Transparency, licensing, availability
Are methods, versioning, and documentation clear?
Do terms of use protect your data (e.g., opt‑out from training)?
Red flags: when to walk away
No relevant validation or only developer-led claims
Results that others cannot reproduce
Legal, policy, or ethics conflicts
Terms that allow your content to train models without opt‑out
No monitoring, audit trail, or human-in-the-loop design
Poor developer transparency or slow support
If you see these issues, do not proceed. If evidence is decent but incomplete, you may proceed with mitigations and plan added checks.
Show the tool won’t weaken your review
RAISE guidance suggests how to use tools across review stages. Some uses may be acceptable with disclosure. Others require human verification or validation within your review (a “study within a review,” or SWaR). For large language model tools, proceed with mitigations. Use human checks for critical outputs or run a SWaR.
Real-world validation: learn from platform studies
Cochrane’s CESAR project tests AI tools across multiple review updates. Tools stay only if they meet predefined thresholds for screening, data extraction, and usability. This approach shows how assessing AI tools for systematic reviews can protect quality while generating evidence about what “good enough” looks like.
When speed backfires
AI should save time. If, after normal onboarding, a tool slows you down, increases confusion, or lacks support, that is a strong reason to stop using it.
Set thresholds that matter
Define performance thresholds before you test a tool. Two types help decision-making:
Futility boundary: the lowest performance you will accept. Falling below it means stop.
Non‑inferiority margin: the level you aim for. If even optimistic estimates cannot reach it, the tool is not promising enough.
Examples inspired by current practice:
Screening sensitivity: stop if below about 80%, and aim for near 95% on upper confidence limits.
Full‑text specificity: stop if it drops near 50%, and target around 60% or higher on upper limits.
Data extraction sensitivity: stop if under roughly 92%, and seek near 97% on upper limits.
Major extraction errors: stop if these exceed around 3%, and aim for at most about 2% on upper limits.
Usability (SUS score): stop if the score is clearly poor (around the high 50s). Aim for a good experience (mid‑70s or higher).
These numbers are examples to guide thinking. Your thresholds may differ by task and risk. Set them prospectively, justify them, and stick to them.
Report AI use with precision
Readers must know what you used, how you used it, and why. Include:
Tool name, version, and date of use
Exact purpose in the review process
Parameters, prompts, or custom settings
Human oversight steps: review, verification, or override
How you judged the tool methodologically sound
How you validated or calibrated it for your context
Known limitations, biases, and ethical issues
Links to protocols, guides, or supplementary methods
Human oversight is non-negotiable
People remain accountable for choices and outcomes. Use public information, published evidence, and your own verification or validation to justify every use of AI. Document decisions, monitor outputs, and be ready to stop if a tool misses your thresholds or introduces risk.

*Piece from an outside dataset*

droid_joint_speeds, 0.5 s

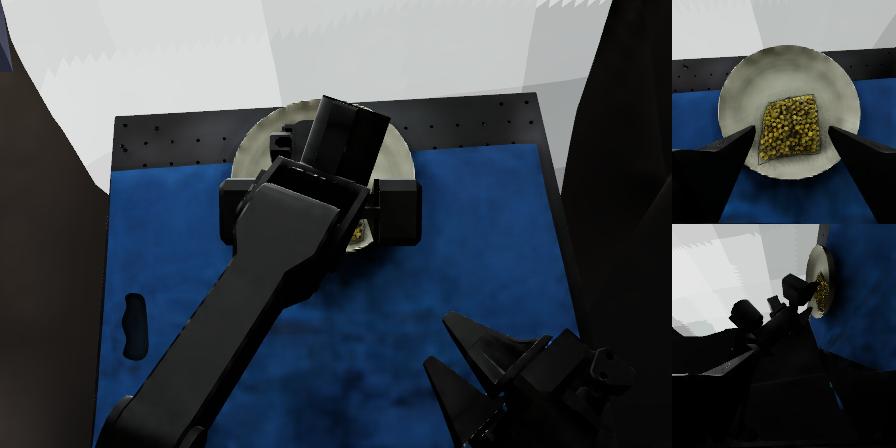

Strong practice grows when teams share results and publish evaluations. Platform studies and community standards will refine thresholds over time. Until then, lead with clarity and caution.
Good evidence comes from good choices. By assessing AI tools for systematic reviews, setting clear thresholds, and reporting transparently, you gain efficiency while protecting rigor.
(pSource:
https://www.cochrane.org/about-us/news/right-tool-right-job-deciding-when-not-use-ai-tool)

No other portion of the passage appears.